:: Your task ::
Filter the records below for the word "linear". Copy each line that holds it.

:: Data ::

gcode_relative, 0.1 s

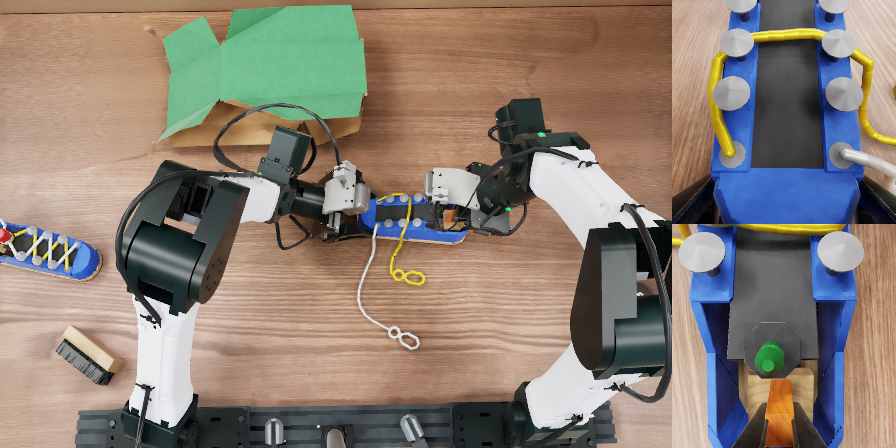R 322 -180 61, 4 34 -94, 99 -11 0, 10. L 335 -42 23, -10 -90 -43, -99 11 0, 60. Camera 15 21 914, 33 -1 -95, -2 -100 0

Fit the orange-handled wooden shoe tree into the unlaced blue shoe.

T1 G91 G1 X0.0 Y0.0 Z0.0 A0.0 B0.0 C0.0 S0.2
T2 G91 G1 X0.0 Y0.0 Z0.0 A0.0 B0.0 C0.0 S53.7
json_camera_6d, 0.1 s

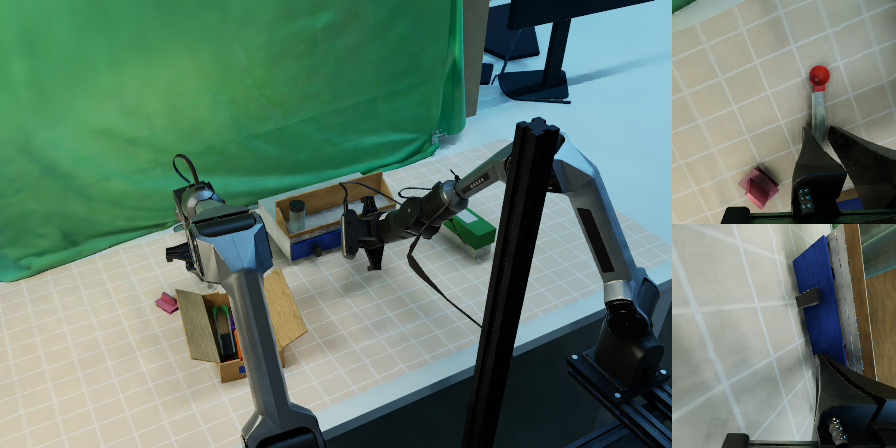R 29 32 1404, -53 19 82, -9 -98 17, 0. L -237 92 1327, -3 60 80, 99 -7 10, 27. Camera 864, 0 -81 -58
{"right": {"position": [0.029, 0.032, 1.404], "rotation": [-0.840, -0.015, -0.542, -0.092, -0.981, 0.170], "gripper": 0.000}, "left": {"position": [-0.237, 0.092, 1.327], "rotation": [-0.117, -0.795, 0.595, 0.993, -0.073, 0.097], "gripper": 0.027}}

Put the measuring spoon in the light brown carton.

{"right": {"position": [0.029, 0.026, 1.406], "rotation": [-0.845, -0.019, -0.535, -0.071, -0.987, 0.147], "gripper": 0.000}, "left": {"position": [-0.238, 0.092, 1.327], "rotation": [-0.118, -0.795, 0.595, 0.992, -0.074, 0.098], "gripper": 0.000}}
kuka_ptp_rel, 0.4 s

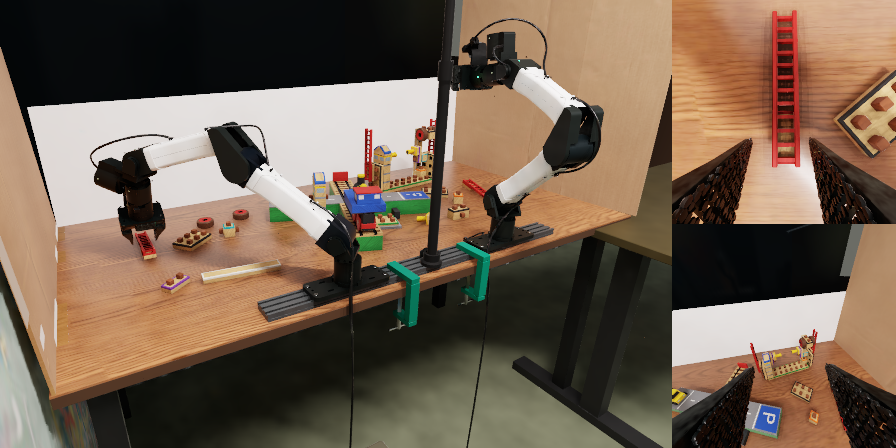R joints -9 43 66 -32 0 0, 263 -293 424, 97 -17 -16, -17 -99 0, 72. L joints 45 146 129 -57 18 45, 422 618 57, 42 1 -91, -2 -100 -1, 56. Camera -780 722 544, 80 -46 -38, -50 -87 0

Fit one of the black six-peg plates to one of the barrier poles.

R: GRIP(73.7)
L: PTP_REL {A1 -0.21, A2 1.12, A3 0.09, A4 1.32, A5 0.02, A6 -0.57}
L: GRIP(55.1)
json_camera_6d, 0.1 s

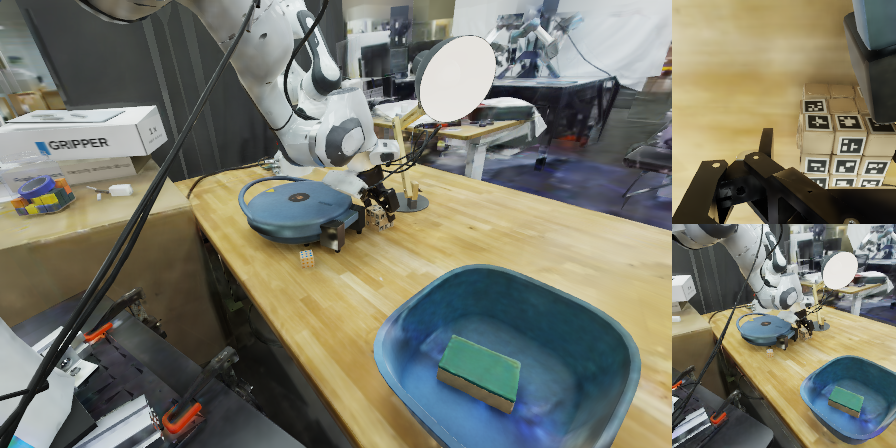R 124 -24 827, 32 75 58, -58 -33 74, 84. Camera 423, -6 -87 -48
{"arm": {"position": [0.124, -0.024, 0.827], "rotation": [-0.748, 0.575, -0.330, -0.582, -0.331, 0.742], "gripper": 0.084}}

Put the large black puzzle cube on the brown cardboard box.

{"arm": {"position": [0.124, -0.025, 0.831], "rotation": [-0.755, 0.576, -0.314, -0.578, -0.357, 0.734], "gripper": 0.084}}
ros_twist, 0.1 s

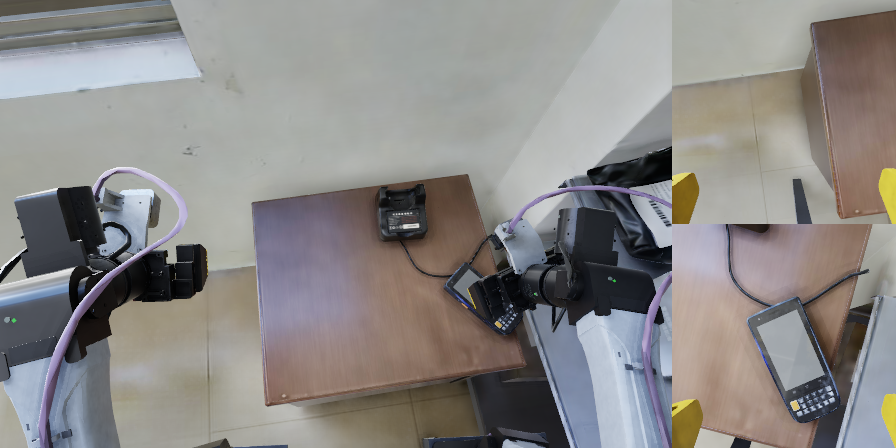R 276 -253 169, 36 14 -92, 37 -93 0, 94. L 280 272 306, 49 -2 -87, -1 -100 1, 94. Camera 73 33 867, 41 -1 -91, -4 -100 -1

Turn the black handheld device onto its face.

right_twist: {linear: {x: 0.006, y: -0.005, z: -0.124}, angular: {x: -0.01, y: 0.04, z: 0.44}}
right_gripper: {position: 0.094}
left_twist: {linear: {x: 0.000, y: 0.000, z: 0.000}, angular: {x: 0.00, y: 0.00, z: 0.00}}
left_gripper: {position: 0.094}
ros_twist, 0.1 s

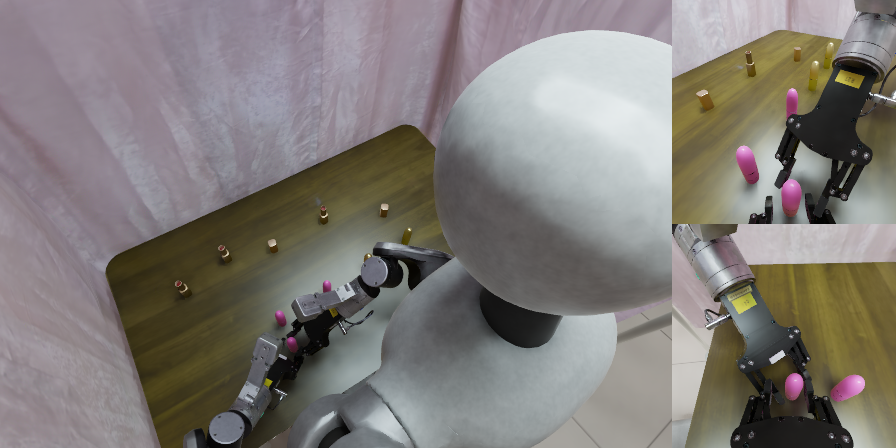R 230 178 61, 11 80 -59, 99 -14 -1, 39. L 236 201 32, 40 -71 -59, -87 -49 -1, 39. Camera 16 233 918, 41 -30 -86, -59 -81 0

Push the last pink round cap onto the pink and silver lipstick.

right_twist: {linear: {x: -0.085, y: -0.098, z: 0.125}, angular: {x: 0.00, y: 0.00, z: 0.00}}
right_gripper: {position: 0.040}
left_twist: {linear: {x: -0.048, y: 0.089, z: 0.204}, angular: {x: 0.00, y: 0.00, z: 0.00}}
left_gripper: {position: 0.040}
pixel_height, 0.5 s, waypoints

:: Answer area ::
right_twist: {linear: {x: 0.006, y: -0.005, z: -0.124}, angular: {x: -0.01, y: 0.04, z: 0.44}}
left_twist: {linear: {x: 0.000, y: 0.000, z: 0.000}, angular: {x: 0.00, y: 0.00, z: 0.00}}
right_twist: {linear: {x: -0.085, y: -0.098, z: 0.125}, angular: {x: 0.00, y: 0.00, z: 0.00}}
left_twist: {linear: {x: -0.048, y: 0.089, z: 0.204}, angular: {x: 0.00, y: 0.00, z: 0.00}}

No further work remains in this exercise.